By David Roach
Contributed to B&R
McDONOUGH, Ga. — The small-town pastor seemed largely unresponsive as he sat across from his local associational mission strategist (AMS). “What a waste of time,” the AMS thought as he drove away from their consulting session. But he was wrong.
A year later, the pastor contacted the AMS with a report: He had done everything the associational leader suggested, and the church had outgrown its facility.
The congregation had fresh energy, it purchased land for a relocation and a capital campaign was underway. “What’s next?” the pastor asked.
That is among the stories of associations’ ongoing impact conveyed in The Baptist Association: Assisting Churches. Advancing the Gospel.
Released in June by the Southern Baptist Conference of Associational Leaders (SBCAL), the book explains the role of associations in 21st-century Southern Baptist life and offers counsel on how to lead them.
“We need pastors and Southern Baptist leaders at all levels to value our way of doing cooperative missions — starting with associational missions,” writes Ray Gentry, the book’s editor and SBCAL president. “Churches should appreciate associations for assisting them in advancing the gospel in current, tangible, and historic ways.”
The Baptist Association is the first major work on Southern Baptist associations since 1984, when the Baptist Sunday School Board published J.C. Bradley’s A Baptist Association.
The new volume is based on recommendations and research presented in 2018 by an SBCAL study team.
The team explored the role of associational leaders and recommended changing their title to AMS. Some of the book’s 25 contributors served on that study team.
Production of the volume was a collaborative effort.

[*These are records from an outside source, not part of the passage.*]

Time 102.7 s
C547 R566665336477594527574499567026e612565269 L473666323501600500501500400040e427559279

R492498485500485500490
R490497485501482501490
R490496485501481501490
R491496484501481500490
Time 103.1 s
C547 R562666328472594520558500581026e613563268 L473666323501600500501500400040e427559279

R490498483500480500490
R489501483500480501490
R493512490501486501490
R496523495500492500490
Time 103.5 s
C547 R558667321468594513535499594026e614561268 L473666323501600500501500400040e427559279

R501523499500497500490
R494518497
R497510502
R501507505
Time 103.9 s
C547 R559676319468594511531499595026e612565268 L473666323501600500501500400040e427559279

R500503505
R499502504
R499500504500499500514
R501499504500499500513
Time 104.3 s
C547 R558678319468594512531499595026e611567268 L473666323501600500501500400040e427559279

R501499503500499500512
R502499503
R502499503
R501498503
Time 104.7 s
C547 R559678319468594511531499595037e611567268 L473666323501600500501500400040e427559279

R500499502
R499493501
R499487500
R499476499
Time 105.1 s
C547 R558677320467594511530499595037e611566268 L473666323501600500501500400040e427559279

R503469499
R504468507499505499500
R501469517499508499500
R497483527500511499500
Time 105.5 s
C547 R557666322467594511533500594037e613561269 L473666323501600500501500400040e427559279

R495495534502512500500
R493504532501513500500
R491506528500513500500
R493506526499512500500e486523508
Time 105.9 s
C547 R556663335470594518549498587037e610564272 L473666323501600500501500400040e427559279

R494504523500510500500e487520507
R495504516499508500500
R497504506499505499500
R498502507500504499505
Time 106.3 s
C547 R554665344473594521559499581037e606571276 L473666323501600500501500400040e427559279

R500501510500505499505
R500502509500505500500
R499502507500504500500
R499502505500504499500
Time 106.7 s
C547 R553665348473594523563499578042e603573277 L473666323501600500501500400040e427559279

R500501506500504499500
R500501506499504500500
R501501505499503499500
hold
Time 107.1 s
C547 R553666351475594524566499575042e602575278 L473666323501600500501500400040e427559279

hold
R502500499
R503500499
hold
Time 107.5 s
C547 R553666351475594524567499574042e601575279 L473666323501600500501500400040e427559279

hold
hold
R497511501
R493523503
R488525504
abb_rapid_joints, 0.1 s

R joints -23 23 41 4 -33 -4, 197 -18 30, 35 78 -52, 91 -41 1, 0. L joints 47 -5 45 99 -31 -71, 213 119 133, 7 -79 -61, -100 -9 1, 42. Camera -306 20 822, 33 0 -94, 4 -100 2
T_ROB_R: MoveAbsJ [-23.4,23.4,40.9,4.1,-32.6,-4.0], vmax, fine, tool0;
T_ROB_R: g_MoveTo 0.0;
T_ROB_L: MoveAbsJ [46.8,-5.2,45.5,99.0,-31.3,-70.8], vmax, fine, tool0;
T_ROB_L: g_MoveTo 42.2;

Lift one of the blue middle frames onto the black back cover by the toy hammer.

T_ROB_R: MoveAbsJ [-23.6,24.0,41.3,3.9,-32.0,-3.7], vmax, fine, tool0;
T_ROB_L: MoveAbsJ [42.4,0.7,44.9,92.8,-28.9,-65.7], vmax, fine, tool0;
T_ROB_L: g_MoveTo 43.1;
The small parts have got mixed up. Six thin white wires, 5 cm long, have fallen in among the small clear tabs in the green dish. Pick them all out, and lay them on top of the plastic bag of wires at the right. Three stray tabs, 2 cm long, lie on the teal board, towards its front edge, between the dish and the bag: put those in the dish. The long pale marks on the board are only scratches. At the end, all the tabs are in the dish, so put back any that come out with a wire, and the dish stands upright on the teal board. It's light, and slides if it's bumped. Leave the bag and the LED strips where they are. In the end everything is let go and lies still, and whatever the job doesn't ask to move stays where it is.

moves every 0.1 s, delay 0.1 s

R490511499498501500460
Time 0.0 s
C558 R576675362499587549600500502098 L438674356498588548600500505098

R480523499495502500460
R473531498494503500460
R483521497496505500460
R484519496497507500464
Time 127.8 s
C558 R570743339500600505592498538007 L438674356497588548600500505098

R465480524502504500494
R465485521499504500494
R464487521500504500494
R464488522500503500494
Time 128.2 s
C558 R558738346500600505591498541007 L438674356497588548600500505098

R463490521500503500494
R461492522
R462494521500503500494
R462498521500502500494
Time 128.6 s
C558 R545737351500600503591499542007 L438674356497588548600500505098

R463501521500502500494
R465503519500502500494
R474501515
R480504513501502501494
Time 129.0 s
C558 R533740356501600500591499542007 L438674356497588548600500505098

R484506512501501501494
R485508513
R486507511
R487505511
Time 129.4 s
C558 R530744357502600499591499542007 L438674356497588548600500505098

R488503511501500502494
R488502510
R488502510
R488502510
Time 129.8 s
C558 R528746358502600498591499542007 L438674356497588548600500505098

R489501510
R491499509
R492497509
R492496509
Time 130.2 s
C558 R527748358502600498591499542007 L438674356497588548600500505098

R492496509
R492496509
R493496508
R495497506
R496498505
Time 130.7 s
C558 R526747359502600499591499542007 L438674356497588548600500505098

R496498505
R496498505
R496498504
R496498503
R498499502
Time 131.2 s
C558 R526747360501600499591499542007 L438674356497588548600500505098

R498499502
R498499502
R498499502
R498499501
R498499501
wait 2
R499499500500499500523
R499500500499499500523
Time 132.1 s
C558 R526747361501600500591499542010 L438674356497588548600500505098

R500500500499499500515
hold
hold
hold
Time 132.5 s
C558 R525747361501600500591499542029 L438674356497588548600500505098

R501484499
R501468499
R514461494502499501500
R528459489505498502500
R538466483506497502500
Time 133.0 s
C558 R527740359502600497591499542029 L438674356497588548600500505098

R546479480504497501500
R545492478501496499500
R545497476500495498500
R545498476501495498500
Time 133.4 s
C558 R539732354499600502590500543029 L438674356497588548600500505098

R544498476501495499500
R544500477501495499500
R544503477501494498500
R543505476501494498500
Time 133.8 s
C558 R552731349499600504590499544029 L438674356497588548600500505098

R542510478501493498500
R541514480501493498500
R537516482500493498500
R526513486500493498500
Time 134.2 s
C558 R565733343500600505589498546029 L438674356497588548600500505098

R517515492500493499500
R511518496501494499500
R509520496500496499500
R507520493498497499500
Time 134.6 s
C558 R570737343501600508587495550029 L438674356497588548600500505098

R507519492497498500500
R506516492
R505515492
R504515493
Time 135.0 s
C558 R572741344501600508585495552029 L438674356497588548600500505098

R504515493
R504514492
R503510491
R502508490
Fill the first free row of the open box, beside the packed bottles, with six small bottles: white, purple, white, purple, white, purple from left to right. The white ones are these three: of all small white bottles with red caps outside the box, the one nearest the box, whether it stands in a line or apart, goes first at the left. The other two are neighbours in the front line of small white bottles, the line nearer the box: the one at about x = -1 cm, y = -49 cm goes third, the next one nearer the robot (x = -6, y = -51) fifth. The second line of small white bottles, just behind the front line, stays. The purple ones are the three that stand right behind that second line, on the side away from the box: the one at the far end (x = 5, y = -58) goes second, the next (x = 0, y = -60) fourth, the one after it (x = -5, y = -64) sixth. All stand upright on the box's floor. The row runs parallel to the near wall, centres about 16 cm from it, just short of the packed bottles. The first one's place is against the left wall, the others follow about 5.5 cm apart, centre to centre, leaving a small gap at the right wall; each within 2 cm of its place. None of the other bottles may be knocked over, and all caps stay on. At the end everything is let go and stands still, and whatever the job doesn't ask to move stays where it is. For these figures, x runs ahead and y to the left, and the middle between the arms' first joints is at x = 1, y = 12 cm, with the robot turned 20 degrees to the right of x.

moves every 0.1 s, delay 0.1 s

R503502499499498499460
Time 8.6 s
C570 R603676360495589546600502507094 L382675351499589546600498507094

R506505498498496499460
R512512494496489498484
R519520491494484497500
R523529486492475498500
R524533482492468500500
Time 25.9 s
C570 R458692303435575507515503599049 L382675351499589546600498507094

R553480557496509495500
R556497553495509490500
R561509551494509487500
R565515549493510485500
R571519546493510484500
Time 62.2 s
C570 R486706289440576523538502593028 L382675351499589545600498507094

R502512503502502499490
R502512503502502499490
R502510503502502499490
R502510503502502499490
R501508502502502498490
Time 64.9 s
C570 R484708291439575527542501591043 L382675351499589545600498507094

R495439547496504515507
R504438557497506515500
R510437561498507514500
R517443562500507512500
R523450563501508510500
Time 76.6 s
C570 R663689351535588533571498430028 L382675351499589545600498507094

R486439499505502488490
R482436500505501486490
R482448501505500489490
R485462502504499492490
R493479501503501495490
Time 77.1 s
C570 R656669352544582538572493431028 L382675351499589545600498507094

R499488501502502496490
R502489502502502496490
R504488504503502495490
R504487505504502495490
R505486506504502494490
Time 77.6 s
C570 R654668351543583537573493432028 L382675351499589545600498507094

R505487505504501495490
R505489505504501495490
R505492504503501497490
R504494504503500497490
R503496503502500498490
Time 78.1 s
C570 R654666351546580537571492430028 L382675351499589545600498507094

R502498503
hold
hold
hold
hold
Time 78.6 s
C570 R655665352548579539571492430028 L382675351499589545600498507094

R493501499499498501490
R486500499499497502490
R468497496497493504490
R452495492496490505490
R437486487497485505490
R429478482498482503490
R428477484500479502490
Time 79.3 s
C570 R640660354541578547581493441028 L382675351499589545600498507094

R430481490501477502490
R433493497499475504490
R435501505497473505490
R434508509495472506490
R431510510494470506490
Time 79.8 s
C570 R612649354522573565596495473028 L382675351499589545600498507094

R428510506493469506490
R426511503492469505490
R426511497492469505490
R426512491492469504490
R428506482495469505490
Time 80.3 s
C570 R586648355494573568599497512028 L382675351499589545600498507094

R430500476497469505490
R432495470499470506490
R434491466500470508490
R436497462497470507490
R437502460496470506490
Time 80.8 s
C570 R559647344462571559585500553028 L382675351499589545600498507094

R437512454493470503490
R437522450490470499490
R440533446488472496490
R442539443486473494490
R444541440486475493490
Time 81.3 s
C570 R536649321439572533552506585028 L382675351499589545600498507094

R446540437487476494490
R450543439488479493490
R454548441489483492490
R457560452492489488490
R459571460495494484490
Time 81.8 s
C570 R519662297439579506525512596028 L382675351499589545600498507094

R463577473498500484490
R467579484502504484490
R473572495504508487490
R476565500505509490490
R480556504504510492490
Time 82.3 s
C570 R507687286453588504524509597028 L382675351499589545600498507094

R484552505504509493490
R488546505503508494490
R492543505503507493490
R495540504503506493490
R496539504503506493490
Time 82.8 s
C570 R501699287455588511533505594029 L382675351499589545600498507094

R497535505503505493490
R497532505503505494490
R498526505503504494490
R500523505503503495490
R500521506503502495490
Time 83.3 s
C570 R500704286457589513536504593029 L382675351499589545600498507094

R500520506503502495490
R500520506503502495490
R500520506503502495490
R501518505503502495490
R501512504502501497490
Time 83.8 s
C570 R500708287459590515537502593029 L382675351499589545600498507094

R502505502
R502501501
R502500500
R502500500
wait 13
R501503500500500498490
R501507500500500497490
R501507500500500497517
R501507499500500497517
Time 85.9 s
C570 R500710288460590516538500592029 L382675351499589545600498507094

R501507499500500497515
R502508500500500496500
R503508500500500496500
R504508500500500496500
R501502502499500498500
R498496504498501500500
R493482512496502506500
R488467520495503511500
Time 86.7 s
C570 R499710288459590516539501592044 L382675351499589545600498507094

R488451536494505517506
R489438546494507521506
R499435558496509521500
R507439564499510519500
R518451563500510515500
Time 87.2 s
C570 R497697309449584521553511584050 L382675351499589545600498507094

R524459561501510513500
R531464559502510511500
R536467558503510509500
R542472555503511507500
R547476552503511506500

The North American Mission Board (NAMB) paid for the first printing, and will send one to each of the 1,100 Baptist associations in the Southern Baptist family. SBCAL will be sending copies to Baptist state convention executive directors and Southern Baptist Convention entity leaders. The book was printed by Rainer Publishing, which is owned by the sons of retired LifeWay Christian Resources President Thom Rainer.
Contributors to The Baptist Association describe how a local fellowship of churches can remain relevant in the era of global connectivity and online ministry resources.
Mike Pennington, AMS for Bledsoe Baptist Association, based in Hendersonville, contributed to the book as did two others with Tennessee ties — Terry Sharp, IMB staff member who lives in Hendersonville, and Jason Rumbough, pastor of Hope Church, Nashville.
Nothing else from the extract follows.